Bottoms argues for the importance of the California story as not simply an exception–important as it was–to the typical story told about Reconstruction, but as precedent-setting for the shape of future civil rights movements and legal history around racial issues.

This, in addition to previous readings from our class, raises the broad question for me about the degree to which we can see experiences in the West as exceptional, normative, precedent, or some combination thereof? I realize that’s an extremely broad question, worthy of (and I’m sure addressed) in a grand theory book along the lines of The Legacy of Conquest.

Bottoms hints that he sees, at least in the particular story he tells, the notion of West as exception, then precedent.

In some ways, the idea of West-as-precedent both turns Turner on his head and might reinforce his thesis. Turner argued that much of what could be considered U.S.-American national character was formed in the West. The idea of West-as-precedent refutes and reinforces that in showing that the experiences of intermingling people in the West–not the experience of white people simply sweeping over the others and interacting with a wild place of free land–is what set the tone for the future of the United States.

Besides wondering about our old friend Turner, from Bottoms’s epilogue, I also found myself wanting to know more about the short- and long-term precedents set by cases and experiences from California. To what extend did Ward v. Flood influence Plessy v. Ferguson, for example, beyond a short mention that it receives? To follow how Bottoms rightfully addresses legal history, beyond the case law cited in Plessy, how influential was that case in establishing inequality cloaked as “separate but equal” in the Jim Crow South? How much were precedents from California specifically referenced in other places?

These questions are not central to Bottoms’s focused story and don’t detract from his argument, but I hope that future scholarship will address them.

I’m also curious as to whether California’s significance to the broader story was more because of the precedent it set for the future, or whether its significance comes from California’s experiences making a difference in the East at that time. How much did Easterners see what was happening in California as relevant to what was happening in their part of the country, especially the former Confederacy during Reconstruction and in the next decade? If they didn’t, why not? Again, this is peripheral to the story Bottoms is telling, but something that I hope future research will address. Understanding these questions would help us further understand the importance of the West in U.S. history.

Commenting

I commented on Carol’s blog this week.

3 Thoughts to “AmWest Post #7: West as Exception, Norm, Precedent…?”

  1. Diane Haight

    David,
    You bring up several good points to consider in this week’s blog entry.

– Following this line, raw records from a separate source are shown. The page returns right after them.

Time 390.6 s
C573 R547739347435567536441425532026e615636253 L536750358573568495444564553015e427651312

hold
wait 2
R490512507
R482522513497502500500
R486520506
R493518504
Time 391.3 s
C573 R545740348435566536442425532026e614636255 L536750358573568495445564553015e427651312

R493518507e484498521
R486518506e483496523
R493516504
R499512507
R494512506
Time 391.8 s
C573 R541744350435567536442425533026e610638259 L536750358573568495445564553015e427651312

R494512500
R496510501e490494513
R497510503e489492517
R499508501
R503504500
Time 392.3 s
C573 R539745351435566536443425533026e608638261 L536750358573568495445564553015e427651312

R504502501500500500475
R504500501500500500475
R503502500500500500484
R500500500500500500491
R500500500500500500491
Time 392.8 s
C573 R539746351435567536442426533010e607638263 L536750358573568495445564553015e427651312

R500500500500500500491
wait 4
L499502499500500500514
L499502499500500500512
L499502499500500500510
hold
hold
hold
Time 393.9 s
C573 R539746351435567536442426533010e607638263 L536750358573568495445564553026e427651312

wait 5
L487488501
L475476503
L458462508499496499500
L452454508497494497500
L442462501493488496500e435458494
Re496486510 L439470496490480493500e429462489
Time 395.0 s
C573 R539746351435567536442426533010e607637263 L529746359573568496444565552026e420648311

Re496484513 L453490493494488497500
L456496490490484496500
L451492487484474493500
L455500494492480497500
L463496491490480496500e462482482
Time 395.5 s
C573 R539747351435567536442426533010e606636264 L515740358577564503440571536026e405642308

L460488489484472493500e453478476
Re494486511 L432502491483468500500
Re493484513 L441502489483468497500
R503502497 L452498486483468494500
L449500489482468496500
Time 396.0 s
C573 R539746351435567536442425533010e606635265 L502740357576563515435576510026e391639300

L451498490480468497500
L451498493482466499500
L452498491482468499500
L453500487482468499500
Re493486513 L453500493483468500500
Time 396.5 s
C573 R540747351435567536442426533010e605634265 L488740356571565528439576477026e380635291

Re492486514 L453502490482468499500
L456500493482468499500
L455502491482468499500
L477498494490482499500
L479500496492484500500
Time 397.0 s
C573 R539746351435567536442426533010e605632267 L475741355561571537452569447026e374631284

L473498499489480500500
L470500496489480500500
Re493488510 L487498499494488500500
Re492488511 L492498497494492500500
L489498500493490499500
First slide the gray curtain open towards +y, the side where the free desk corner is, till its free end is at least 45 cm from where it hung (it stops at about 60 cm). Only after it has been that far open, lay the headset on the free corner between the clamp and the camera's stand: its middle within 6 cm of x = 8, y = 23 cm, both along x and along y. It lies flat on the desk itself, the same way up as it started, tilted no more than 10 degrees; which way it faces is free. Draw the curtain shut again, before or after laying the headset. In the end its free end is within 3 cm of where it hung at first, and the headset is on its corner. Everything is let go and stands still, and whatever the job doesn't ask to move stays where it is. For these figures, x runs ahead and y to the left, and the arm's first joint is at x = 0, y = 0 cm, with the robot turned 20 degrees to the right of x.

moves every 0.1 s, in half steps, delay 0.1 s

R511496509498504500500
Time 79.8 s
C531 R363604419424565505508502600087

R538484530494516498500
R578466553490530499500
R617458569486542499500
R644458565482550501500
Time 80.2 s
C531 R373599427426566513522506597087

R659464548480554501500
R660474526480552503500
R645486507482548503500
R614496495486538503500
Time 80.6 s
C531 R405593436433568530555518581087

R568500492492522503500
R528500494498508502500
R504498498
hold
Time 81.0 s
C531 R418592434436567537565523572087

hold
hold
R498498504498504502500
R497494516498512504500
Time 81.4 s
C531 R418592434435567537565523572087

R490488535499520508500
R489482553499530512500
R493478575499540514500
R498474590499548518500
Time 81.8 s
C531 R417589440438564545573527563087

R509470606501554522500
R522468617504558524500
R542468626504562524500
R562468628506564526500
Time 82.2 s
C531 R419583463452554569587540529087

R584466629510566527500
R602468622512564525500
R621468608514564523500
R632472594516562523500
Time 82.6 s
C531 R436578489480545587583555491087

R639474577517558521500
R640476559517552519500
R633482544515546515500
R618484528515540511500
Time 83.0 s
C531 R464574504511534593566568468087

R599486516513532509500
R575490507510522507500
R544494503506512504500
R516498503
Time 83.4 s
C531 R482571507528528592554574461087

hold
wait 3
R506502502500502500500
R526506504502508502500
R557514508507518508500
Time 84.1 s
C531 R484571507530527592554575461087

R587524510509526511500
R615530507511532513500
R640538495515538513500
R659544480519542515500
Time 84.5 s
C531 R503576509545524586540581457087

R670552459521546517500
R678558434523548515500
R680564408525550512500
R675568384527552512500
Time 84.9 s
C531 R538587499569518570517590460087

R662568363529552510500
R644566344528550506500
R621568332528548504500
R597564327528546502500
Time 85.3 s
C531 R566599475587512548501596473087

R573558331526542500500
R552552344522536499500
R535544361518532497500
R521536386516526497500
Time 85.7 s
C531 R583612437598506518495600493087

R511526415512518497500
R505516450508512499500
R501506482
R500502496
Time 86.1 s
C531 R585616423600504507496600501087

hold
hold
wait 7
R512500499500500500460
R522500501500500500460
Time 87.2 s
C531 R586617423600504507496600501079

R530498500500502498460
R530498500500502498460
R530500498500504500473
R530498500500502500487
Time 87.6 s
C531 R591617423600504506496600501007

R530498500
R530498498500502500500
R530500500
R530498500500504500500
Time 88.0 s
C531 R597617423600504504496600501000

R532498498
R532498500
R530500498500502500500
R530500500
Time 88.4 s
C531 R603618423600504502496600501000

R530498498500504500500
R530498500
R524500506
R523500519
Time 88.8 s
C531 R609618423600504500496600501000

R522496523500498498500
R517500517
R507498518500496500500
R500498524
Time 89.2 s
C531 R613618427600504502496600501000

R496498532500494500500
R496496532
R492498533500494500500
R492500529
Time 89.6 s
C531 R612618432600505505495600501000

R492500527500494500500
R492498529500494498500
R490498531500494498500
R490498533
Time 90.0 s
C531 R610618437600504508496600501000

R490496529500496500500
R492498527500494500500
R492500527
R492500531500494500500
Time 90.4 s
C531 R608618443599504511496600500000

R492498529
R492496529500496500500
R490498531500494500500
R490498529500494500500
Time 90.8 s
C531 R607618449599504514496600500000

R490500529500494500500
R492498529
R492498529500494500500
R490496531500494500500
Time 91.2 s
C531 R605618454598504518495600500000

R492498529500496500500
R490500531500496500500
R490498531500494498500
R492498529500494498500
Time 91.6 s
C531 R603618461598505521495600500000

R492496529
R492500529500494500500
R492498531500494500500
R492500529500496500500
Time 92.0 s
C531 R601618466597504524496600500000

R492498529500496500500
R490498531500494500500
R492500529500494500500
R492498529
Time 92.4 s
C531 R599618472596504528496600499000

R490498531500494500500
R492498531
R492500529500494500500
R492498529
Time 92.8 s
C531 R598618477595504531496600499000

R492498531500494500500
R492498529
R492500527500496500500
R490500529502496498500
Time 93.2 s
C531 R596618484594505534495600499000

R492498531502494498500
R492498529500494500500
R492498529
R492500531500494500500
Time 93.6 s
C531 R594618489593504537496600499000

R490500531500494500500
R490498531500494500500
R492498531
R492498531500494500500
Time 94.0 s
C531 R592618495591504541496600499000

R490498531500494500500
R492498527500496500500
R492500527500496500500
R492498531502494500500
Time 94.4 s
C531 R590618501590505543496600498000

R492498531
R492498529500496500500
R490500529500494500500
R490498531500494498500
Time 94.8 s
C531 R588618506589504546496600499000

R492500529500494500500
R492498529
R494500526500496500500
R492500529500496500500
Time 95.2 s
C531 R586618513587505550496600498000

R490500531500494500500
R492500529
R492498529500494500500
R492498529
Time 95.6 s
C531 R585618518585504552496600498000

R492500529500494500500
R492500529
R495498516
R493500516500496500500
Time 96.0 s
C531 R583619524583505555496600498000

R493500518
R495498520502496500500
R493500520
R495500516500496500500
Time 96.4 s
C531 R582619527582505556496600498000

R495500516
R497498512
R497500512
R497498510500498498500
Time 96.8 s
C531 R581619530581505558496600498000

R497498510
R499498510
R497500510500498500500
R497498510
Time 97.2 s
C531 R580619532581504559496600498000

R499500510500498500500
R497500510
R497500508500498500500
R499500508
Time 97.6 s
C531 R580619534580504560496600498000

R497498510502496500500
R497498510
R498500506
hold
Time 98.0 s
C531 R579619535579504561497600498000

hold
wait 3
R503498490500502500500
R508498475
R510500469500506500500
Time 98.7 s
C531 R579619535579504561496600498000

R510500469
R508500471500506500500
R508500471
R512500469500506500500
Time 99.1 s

    Personally, I can’t imagine Frederick Jackson Turner including blacks, Chinese and Indians as part of his vision of the American West. He doesn’t speak directly to such a situation; if he considered them at all, my guess would be that he’d see them as foreigners, “savages,” as compared to white “civilization.”

    I agree with you that California’s history should be viewed as part of a broader national narrative. While western history retains its historic originality, it adds its identifying factors to those of other parts of the country — all of which make America the unique country it is.

  2. I definitely agree that California history deserves to be seen as part of the national narrative, but the truly fascinating thing for me personally was that the comment runs both ways. I always thought of Reconstruction as “Eastern history” with little relevance to California, and my learning of California’s racial problems and tensions was always somehow separate from those of the rest of the country. As silly as it may be, my big lightbulb moment was not necessarily that the history of California had relevance to the nation, but that the history of the nation had relevance to California.